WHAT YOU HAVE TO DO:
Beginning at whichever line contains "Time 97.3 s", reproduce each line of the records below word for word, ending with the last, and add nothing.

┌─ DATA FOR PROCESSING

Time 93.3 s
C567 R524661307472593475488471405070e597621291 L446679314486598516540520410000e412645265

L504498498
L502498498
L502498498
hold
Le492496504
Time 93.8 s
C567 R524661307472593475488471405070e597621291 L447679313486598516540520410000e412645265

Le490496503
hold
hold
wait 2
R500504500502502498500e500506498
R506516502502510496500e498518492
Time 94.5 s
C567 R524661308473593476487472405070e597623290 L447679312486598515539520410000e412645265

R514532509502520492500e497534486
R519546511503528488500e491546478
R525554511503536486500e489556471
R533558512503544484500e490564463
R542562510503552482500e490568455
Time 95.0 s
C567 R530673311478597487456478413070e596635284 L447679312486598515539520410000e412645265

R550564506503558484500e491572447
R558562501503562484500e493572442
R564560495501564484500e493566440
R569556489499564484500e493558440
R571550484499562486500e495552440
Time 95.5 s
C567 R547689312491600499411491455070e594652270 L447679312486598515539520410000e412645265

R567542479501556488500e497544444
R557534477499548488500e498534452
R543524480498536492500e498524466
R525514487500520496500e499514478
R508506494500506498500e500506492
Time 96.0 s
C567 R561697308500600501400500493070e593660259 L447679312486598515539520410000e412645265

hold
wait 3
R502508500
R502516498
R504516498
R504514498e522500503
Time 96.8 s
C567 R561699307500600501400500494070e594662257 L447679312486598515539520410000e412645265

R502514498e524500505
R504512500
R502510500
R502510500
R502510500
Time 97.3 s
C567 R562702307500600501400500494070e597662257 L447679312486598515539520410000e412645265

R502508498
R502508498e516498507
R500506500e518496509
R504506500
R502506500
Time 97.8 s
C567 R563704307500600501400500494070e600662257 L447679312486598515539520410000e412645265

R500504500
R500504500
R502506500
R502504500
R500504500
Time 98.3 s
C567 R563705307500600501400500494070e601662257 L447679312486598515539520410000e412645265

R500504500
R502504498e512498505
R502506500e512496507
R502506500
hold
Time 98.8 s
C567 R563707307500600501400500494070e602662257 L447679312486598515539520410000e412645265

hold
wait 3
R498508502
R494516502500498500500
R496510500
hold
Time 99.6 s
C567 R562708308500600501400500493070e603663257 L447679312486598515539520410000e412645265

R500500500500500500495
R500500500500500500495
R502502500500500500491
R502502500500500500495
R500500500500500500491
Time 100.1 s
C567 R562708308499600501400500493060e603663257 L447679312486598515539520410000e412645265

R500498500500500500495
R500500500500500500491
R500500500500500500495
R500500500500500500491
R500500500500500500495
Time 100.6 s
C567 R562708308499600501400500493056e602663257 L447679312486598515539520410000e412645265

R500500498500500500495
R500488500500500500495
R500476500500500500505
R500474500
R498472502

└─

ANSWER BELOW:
Time 97.3 s
C567 R562702307500600501400500494070e597662257 L447679312486598515539520410000e412645265

R502508498
R502508498e516498507
R500506500e518496509
R504506500
R502506500
Time 97.8 s
C567 R563704307500600501400500494070e600662257 L447679312486598515539520410000e412645265

R500504500
R500504500
R502506500
R502504500
R500504500
Time 98.3 s
C567 R563705307500600501400500494070e601662257 L447679312486598515539520410000e412645265

R500504500
R502504498e512498505
R502506500e512496507
R502506500
hold
Time 98.8 s
C567 R563707307500600501400500494070e602662257 L447679312486598515539520410000e412645265

hold
wait 3
R498508502
R494516502500498500500
R496510500
hold
Time 99.6 s
C567 R562708308500600501400500493070e603663257 L447679312486598515539520410000e412645265

R500500500500500500495
R500500500500500500495
R502502500500500500491
R502502500500500500495
R500500500500500500491
Time 100.1 s
C567 R562708308499600501400500493060e603663257 L447679312486598515539520410000e412645265

R500498500500500500495
R500500500500500500491
R500500500500500500495
R500500500500500500491
R500500500500500500495
Time 100.6 s
C567 R562708308499600501400500493056e602663257 L447679312486598515539520410000e412645265

R500500498500500500495
R500488500500500500495
R500476500500500500505
R500474500
R498472502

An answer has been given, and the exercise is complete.